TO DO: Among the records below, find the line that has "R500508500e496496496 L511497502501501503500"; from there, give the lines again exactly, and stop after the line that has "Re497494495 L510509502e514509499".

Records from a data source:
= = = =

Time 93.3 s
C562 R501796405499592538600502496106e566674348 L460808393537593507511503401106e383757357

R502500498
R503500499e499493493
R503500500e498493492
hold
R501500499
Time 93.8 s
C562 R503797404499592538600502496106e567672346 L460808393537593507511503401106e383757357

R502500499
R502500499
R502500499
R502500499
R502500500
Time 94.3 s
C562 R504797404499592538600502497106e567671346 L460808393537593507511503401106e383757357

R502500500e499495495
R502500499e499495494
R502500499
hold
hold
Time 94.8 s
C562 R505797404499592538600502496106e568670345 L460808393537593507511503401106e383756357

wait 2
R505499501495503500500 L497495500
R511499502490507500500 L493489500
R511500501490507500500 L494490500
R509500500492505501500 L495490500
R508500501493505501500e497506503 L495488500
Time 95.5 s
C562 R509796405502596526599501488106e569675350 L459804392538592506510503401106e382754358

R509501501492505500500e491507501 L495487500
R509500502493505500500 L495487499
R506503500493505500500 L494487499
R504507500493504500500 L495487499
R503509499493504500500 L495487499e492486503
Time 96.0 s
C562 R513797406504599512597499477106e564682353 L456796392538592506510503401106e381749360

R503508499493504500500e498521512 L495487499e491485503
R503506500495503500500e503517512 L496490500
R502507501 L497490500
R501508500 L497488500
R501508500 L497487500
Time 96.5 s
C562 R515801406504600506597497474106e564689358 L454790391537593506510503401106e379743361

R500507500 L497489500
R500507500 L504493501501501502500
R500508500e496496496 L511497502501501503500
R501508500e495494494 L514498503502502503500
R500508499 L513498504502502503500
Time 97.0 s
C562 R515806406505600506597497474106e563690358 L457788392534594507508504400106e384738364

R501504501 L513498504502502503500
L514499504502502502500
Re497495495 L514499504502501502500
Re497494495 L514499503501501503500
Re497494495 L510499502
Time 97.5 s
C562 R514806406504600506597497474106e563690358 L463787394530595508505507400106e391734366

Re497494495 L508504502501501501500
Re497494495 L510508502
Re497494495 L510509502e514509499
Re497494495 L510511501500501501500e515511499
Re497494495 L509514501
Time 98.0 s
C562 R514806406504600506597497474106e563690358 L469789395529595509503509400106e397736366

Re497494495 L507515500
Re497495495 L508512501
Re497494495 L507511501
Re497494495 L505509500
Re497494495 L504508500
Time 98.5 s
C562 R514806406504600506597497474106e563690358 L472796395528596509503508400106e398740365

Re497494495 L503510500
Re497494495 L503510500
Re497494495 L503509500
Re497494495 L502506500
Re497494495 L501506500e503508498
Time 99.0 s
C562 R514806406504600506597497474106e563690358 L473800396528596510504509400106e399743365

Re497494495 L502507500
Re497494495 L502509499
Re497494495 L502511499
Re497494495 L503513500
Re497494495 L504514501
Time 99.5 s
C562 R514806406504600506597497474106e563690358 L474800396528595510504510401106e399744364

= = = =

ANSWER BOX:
R500508500e496496496 L511497502501501503500
R501508500e495494494 L514498503502502503500
R500508499 L513498504502502503500
Time 97.0 s
C562 R515806406505600506597497474106e563690358 L457788392534594507508504400106e384738364

R501504501 L513498504502502503500
L514499504502502502500
Re497495495 L514499504502501502500
Re497494495 L514499503501501503500
Re497494495 L510499502
Time 97.5 s
C562 R514806406504600506597497474106e563690358 L463787394530595508505507400106e391734366

Re497494495 L508504502501501501500
Re497494495 L510508502
Re497494495 L510509502e514509499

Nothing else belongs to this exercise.